The side lights dim in the auditorium and the speaker walks on stage. As they are introduced you notice something different about them. The way they are dressed commands your attention. They start to speak and you are quickly drawn into a powerful story. There is drama, tension, and intrigue.
Soon you are tracking with them. You can relate to their struggles and you marvel at their tenacity. Soon they share how they overcame obstacles and found a way to prosper. And then they do something amazing. They offer to share their secret with you.
You want to know more. You’ve been where they are, you’ve fought the battle, but you haven’t found a solution. As the speaker goes on, they mention they have a book and a step by step course of action you can take to change your own life.

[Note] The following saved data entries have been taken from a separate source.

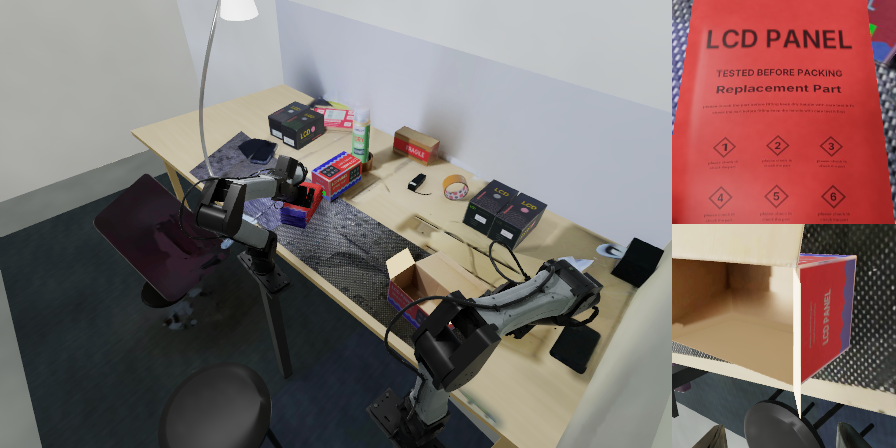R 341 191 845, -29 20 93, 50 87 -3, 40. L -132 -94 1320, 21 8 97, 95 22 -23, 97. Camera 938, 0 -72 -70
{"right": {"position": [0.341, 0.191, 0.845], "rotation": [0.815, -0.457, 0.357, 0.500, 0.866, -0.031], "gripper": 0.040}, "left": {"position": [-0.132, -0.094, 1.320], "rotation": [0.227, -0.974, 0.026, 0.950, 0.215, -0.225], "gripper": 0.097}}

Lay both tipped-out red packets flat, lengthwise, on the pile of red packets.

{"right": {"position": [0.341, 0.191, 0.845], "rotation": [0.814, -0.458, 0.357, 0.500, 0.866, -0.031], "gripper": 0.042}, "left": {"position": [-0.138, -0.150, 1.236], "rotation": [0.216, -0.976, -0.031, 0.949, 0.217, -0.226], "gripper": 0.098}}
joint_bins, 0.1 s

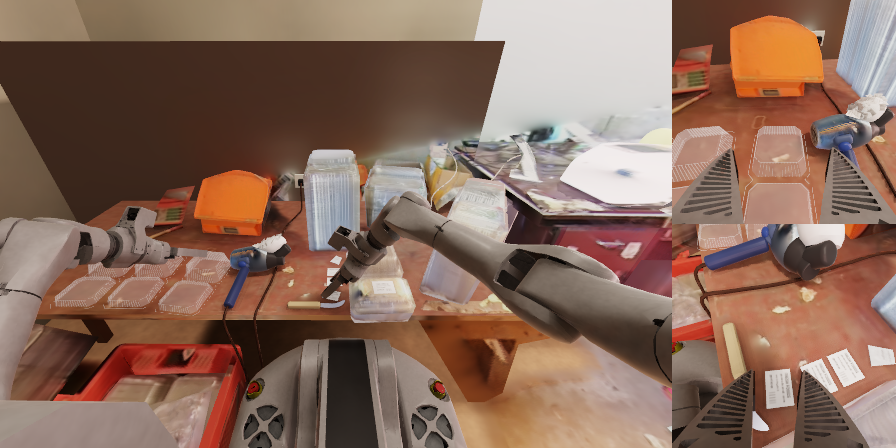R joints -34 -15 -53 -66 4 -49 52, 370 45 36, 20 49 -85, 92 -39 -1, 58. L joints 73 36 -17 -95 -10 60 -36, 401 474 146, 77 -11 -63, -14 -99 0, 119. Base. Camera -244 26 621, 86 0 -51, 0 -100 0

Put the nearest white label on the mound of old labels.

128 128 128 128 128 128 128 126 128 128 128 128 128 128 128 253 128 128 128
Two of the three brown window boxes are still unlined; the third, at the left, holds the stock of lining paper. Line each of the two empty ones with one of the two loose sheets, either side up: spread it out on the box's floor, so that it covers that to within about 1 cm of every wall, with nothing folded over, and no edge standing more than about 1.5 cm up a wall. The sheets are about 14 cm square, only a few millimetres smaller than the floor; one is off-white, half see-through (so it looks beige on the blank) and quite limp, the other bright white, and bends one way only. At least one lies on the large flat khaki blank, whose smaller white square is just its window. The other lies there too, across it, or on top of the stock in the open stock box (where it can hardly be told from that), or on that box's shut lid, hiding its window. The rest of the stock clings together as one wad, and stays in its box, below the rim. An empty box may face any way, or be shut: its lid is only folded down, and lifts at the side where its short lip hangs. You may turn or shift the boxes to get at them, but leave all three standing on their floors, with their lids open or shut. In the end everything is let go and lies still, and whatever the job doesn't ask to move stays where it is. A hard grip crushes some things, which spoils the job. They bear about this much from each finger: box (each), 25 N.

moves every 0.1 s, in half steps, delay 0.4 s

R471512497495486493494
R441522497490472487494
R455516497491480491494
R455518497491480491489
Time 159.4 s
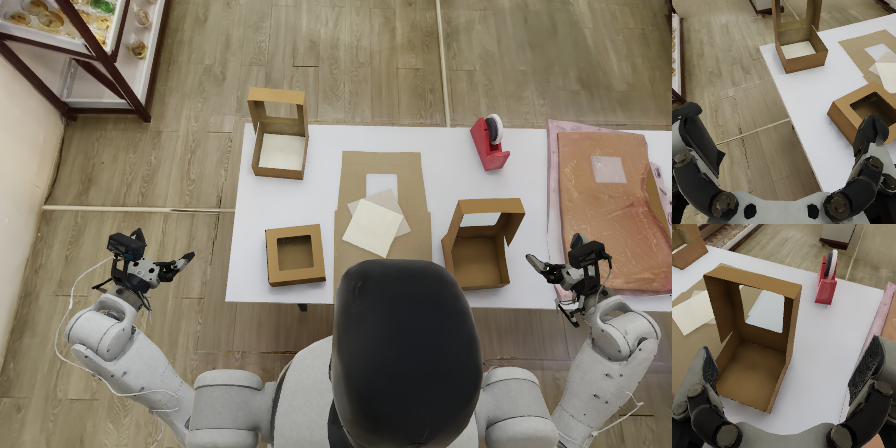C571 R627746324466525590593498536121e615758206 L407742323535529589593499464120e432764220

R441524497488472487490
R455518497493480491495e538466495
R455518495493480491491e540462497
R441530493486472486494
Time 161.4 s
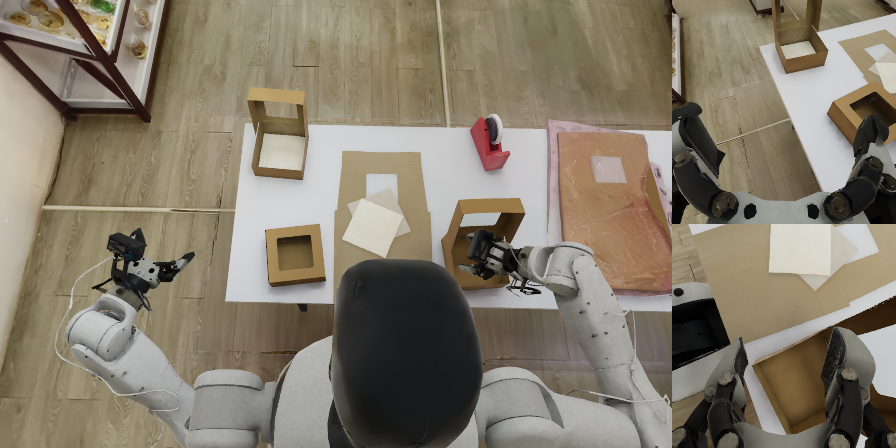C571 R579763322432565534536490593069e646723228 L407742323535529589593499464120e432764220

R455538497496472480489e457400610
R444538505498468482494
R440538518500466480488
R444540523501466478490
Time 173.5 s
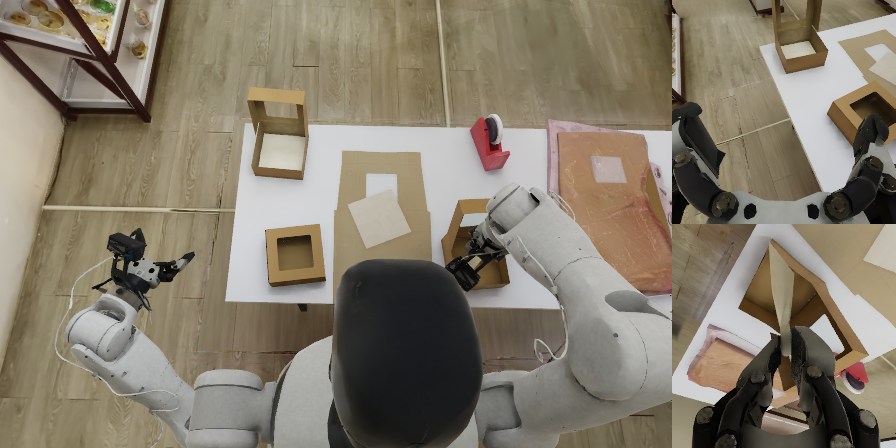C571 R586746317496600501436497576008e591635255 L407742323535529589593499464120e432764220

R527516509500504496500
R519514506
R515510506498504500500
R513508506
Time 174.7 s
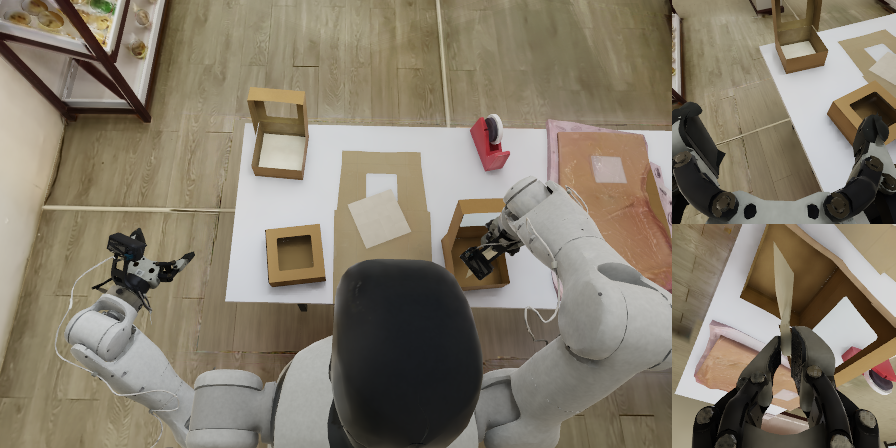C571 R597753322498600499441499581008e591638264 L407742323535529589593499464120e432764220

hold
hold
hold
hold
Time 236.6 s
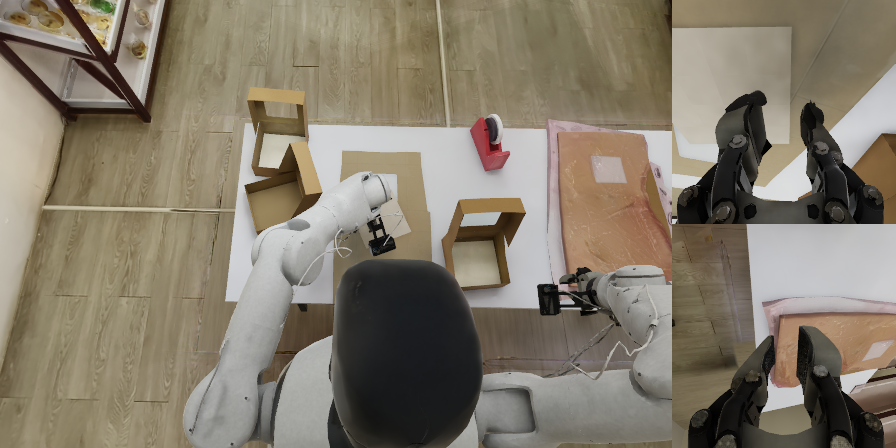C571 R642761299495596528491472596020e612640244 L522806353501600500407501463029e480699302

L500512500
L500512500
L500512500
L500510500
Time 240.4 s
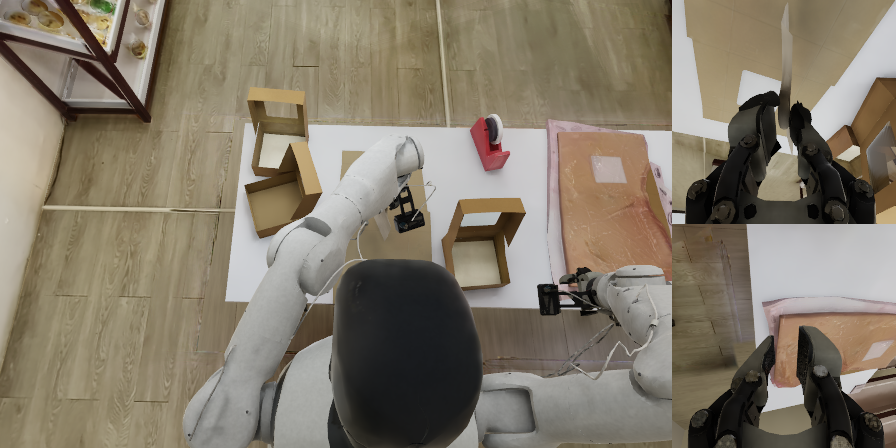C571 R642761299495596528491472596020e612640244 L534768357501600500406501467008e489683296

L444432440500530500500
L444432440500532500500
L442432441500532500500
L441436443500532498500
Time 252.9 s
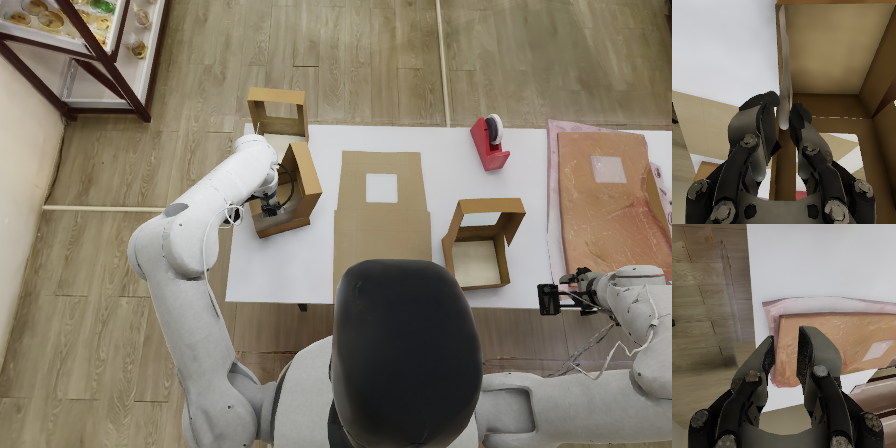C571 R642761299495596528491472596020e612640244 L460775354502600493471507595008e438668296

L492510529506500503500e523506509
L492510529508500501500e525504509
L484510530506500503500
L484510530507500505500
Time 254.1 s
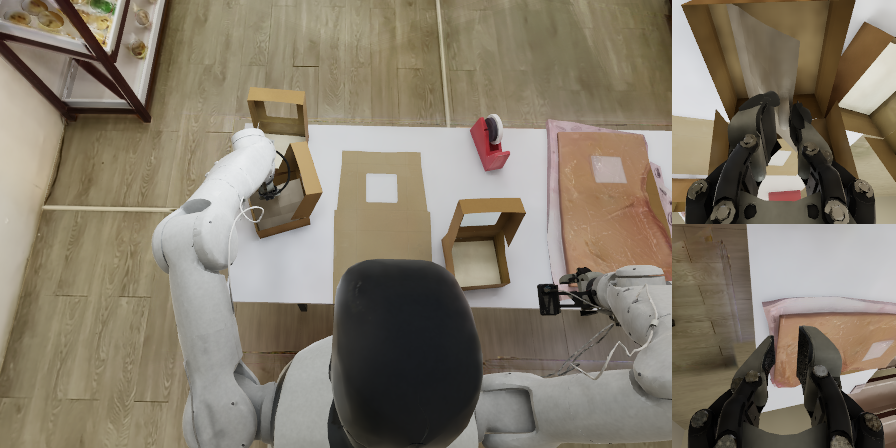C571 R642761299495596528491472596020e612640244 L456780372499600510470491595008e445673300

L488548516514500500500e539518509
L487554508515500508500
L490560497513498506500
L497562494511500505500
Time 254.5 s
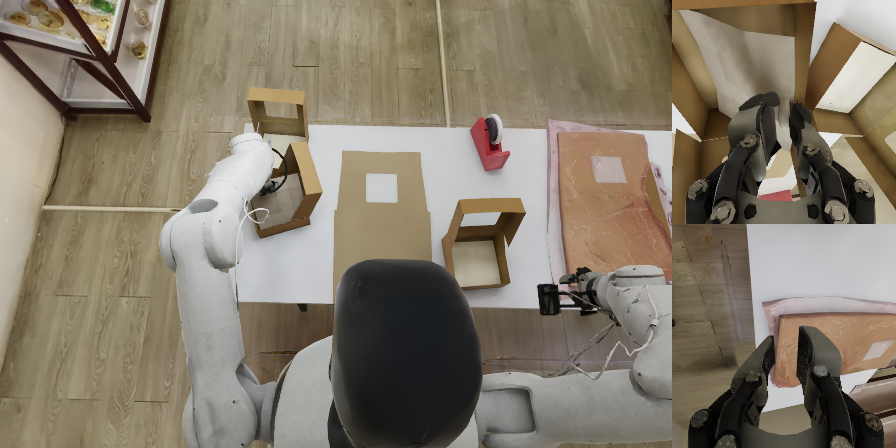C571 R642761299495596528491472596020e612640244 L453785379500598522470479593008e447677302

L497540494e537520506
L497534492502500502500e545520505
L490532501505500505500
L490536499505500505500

In your mind, you know one thing. You’re not leaving until you have the answer. You pick up the book, follow the instructions, and your life changes.
Have you been there? Have you heard that presentation? Has your life changed?
My name is John Richardson and I’ve been part of a public speaking organization called Toastmasters International for over fifteen years. In that time I’ve heard hundreds of speeches and presentations, from short five-minute monologues to ninety minute keynotes. Yet in that time I’ve only heard about a dozen, truly motivational presentations. Ones that change your life.
As a speaker, I’ve always wanted to be able to give that kind of presentation. To reach deep down inside and share from the heart. To actually be able to motivate people to change their lives for the better. In my journey, I’ve become a student of speaking and motivational styles. I’ve tried many different things and failed many times, yet a few things emerged that I would like to share with you today. If you are a speaker and want to change the world, you’ll definitely need SPARK.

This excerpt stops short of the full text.